Il Natale torna a scuoterci, come ogni anno. Che mistero straordinario
Il Natale torna a scuoterci, come ogni anno. Che mistero straordinario e che straordinario paradosso! Da sempre l’uomo tenta di fare di se stesso un dio, mentre invece è Dio che si fa uomo. Noi desideriamo farci grandi, Lui si fa piccolo; noi siamo assetati di potere, Lui si fa debole; noi siamo vinti dalla superbia, Lui si fa sempre umile; noi finiamo per dimenticarci di Lui, Lui continua ad amarci nonostante tutto. “Benedetto il Bimbo che ha fatto esultare Betlemme; benedetto il frutto che ha chinato se stesso verso la nostra fame; benedetto il buono che in un istante ha arricchito tutta la nostra povertà e ha colmato la nostra indigenza; benedetto Colui che è stato piegato dalla sua misericordia a prendersi cura della nostra infermità” (Efrem il Siro).

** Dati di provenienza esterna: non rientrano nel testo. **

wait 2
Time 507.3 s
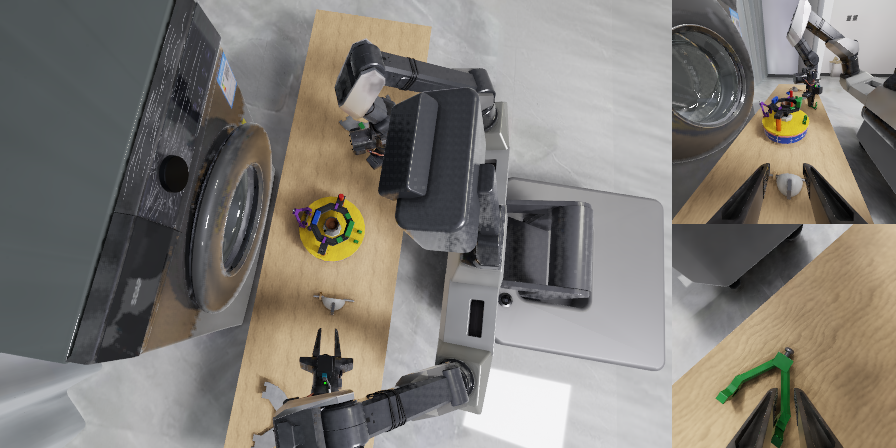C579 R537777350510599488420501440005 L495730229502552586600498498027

È straordinaria questa manifestazione di debolezza: Gesù entra nella storia nel momento in cui Cesare Augusto, ordinando il censimento di tutta la terra, ostentava il proprio indiscusso potere. All’affermazione di un’autorità terrena che si percepiva illimitata, si contrappone l’agire del “Re dei re e Signore dei Signori” (Ap 19,16), il quale non teme di esaltare – Lui che era Dio – la fragilità della condizione umana, elevando in tal modo un inno di lode a ciò che è povero e debole al tempo stesso; facendo, anzi, degli ultimi e degli emarginati il segno tangibile della sua presenza nel mondo. San Francesco, addirittura, facendo sua una convinzione già di san Gregorio Magno, riteneva che Cristo fosse nato in una via: si narra, peraltro, che il Santo, “non poteva ripensare senza piangere in quanta penuria si era trovata in quel giorno la Vergine poverella”.
Purtroppo, siamo ormai assuefatti a troppe cose da non meravigliarci più di nulla, fin quasi a perdere ogni capacità di stupore. Eppure è proprio questa disposizione a lasciarci meravigliare che dobbiamo ritrovare, a sorprenderci di fronte a un mistero che ci supera! È guardando al Signore fatto uomo che possiamo trovare la forza per compiere piccoli gesti di bene capaci di render più bella la vita nostra e quella degli altri.
Come sarebbe bello se aprissimo a Gesù le porte del cuore! Se lo riconoscessimo davvero in quei piccoli e in quei poveri che lui stesso ha eletto a rappresentarlo (Mt 25,31-46). Ad esempio, quante persone, anziane e non solo, in quel giorno si ritroveranno senza nessuna compagnia per i motivi più diversi? La solitudine non è forse una forma terribile di povertà, persino più insidiosa di tante altre? Perché, allora, non invitare a pranzo una persona sola, non tanto per condividere il cibo, ma l’amicizia, che del cibo è ancor più preziosa? Sarebbe come ricevere in casa il Signore dei signori: non ne trarrebbe giovamento unicamente l’invitato, ma anche tutti coloro che l’avranno accolto; la nostra vita diverrebbe senz’altro più bella e la società un pochino migliore.
Ognuno trovi la forza per fare qualcosa di buono, magari non solo a Natale, nella consapevolezza che il poco di molti è meglio del molto di pochi. Di una cosa siamo certi: che dobbiamo lasciare il mondo migliore di come l’abbiamo trovato e che le nostre comunità cambieranno se saremo noi, per primi, a cambiare. Allora, davvero, celebreremo sul serio la nascita del Signore!